Although CIFSs are biologically more benign than their counterparts occurring in older patients, they are histologically similar. CIFSs belong to one end of a spectrum of fibrous proliferations occurring in children. Gains of chromosomes 8, 11, 17, and 20 (in various combinations) were observed in 11 of 12 fibrosarcomas occurring in infants under 2 years of age [20]. Extra copies of chromosomes 17 and 20 were observed in a fibrosarcoma occurring in a 5-year-old child but no abnormalities were detected by fluorescence in situ hybridization (FISH) in four additional fibrosarcomas occurring in patients aged 6–17 years. One of three cellular fibromatoses was characterized by extra copies of chromosome 8, 11, 17, and 20. Similar findings were not observed in any of the noncellular fibromatoses or in myofibromatoses [20]. The ETS variant gene 6-neurotrophin 3 receptor gene (ETV6-NTRK3) gene fusion product identified by RT-PCR has been recognized as diagnostic of infantile fibrosarcoma. ETV6-NTRK3 transcript was present in 87.2% of patients where the investigation was performed by the European Pediatric Soft Tissue Sarcoma Study Group [19]. Pavlick et al. found that 9 out of 2031 advanced cancers from patients less than 21-years old (0.44%) harbored NTRK fusions [21]. Notably, four of these cases were in children less than 2-years old for which infantile fibrosarcoma was considered a diagnosis, and two harbored the canonical ETV6-NTRK3 [21]. NTRK fusions occur in a subset of young patients with mesenchymal or sarcoma-like tumors at a low frequency, and are potential good targets for drugs. A case of refractory infantile fibrosarcoma (IFS) with constitutive activation of the tropomyosin-related kinase (TRK) signaling pathway from an ETV6-NTRK3 gene fusion experienced a rapid, radiographic response, thus depicting the potential for LOXO-101 (also known as larotrectinib) to provide benefit for IFS harboring NTRK gene fusions [22].

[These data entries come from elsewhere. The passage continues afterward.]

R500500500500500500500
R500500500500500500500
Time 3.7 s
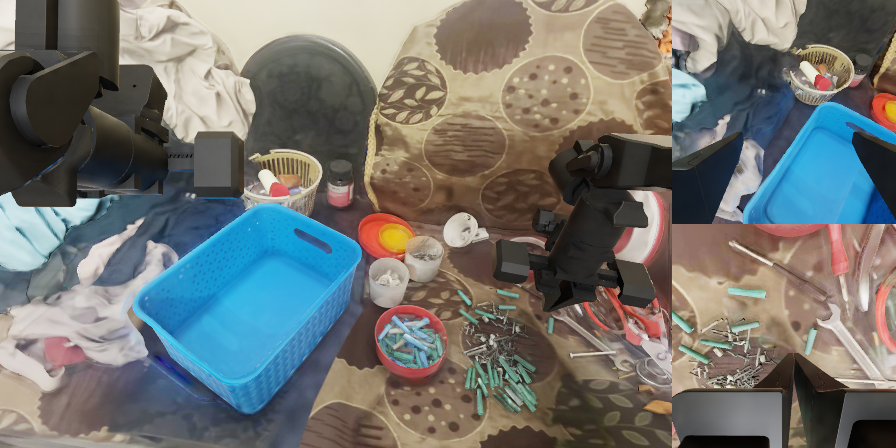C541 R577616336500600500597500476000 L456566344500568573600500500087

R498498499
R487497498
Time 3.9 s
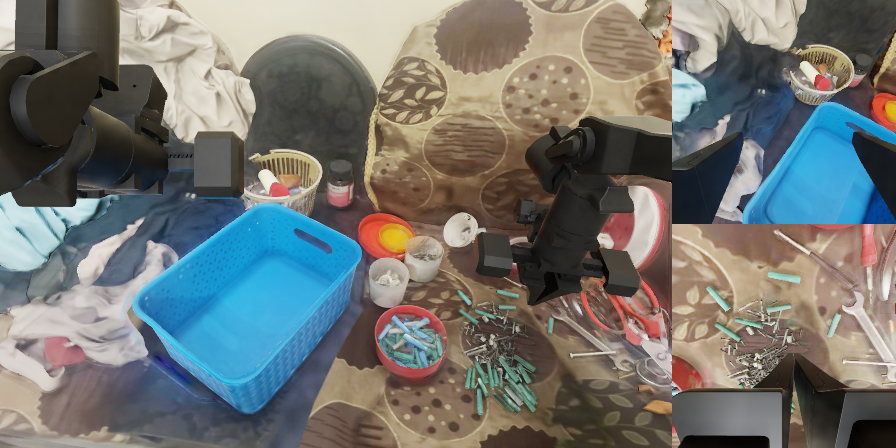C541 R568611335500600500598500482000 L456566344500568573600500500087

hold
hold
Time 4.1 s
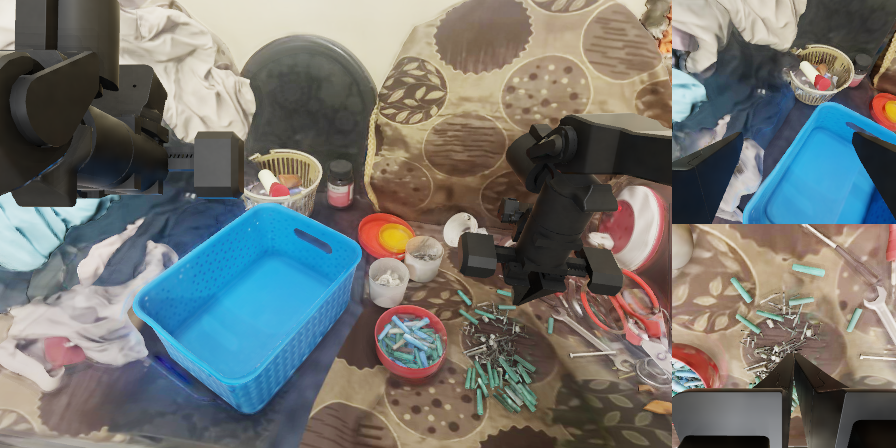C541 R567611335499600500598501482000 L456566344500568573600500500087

Histopathologic characteristics include a solid, dense proliferation of spindle cells in interlacing bundles; positive for vimentin, and occasionally for desmin, SMA, and cytokeratin [23]. Similar findings were observed in the present case. We could not test for the ETV6-NTRK3 gene fusion due to technical resource constraints.

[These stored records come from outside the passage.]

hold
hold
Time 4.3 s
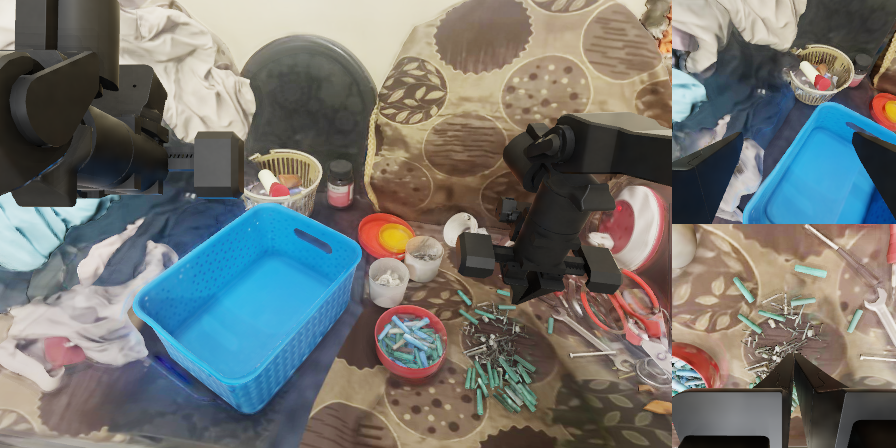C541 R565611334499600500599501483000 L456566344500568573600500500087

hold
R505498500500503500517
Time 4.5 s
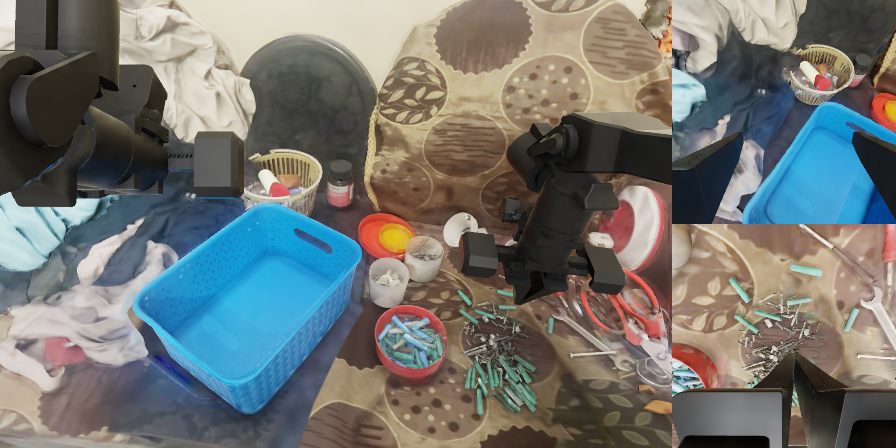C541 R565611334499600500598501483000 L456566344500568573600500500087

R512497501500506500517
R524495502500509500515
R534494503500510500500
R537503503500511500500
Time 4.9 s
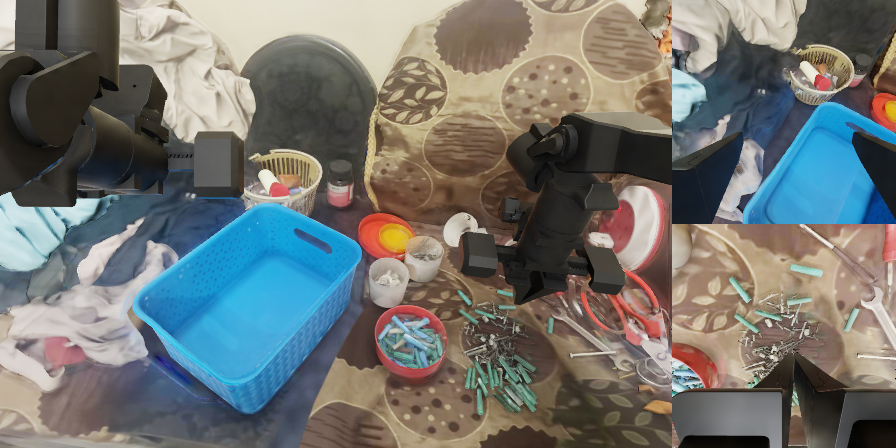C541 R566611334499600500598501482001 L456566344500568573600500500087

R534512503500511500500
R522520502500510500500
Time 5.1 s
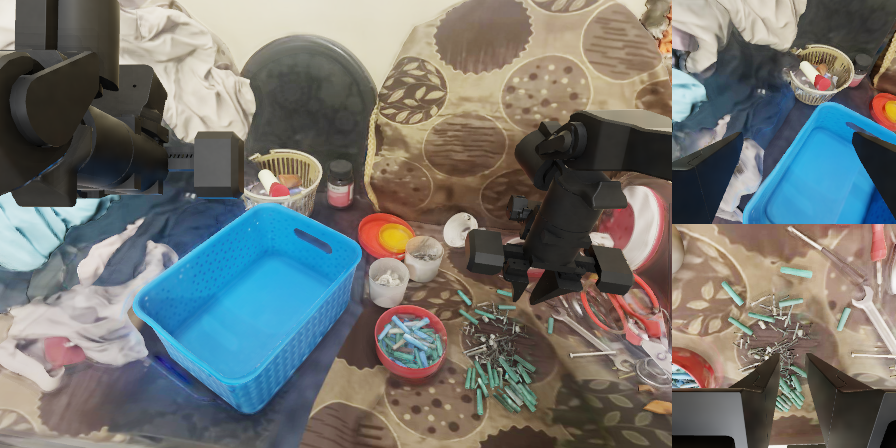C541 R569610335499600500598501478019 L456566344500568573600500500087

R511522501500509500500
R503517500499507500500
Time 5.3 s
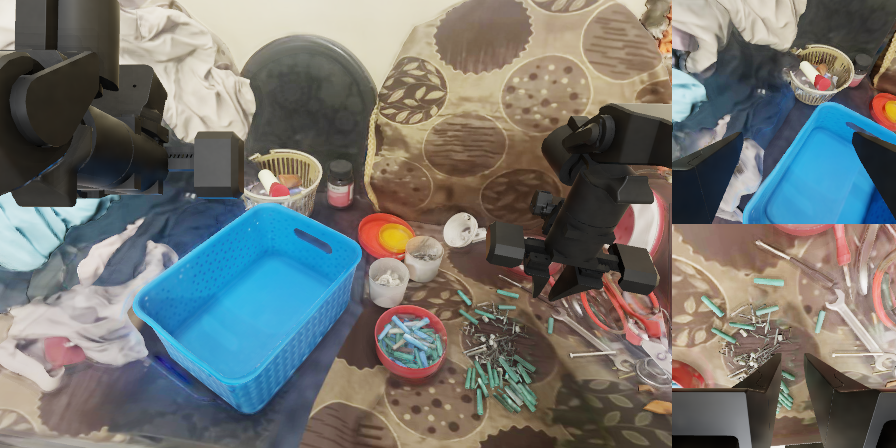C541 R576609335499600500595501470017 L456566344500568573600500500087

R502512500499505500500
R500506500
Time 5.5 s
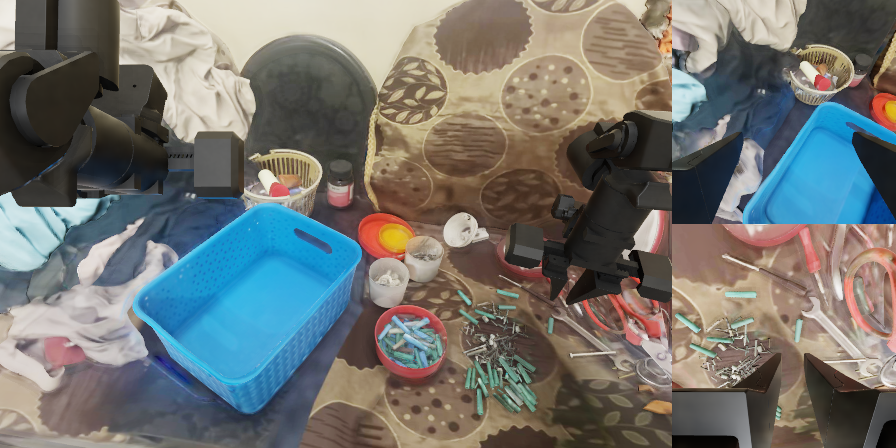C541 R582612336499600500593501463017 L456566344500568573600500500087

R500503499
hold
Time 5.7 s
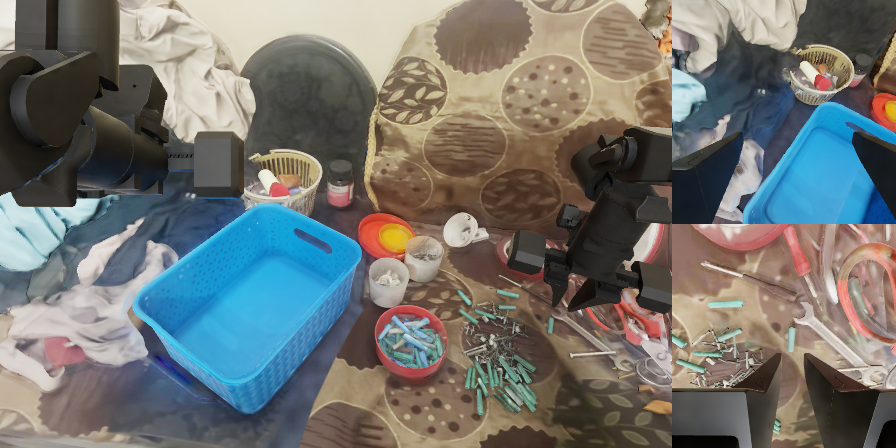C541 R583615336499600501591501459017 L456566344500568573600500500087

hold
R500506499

The incidence of metastatic spread of disease is 5–8% [24]. The organs commonly affected in metastasis are the lungs and lymph nodes. Metastatic disease may be demonstrated on fluorodeoxyglucose positron emission tomography-computed tomography [25]. The risk of recurrence is considerably high, being 17–43% [26]. The prognosis is fair with a reported 5-year overall survival rate as high as 84–93% [27].

To conclude, CIFSs should be kept in the differential diagnoses of soft tissue tumors in infants, even in congenital cases. The clinical picture is similar to lymphovascular malformations which might lead to misdiagnosis of these tumors. The mainstay of treatment is complete excision. However, chemotherapy does have a good response and can be a preferred option if surgery is not possible without major anatomical compromise. Overall survival in these tumors is excellent.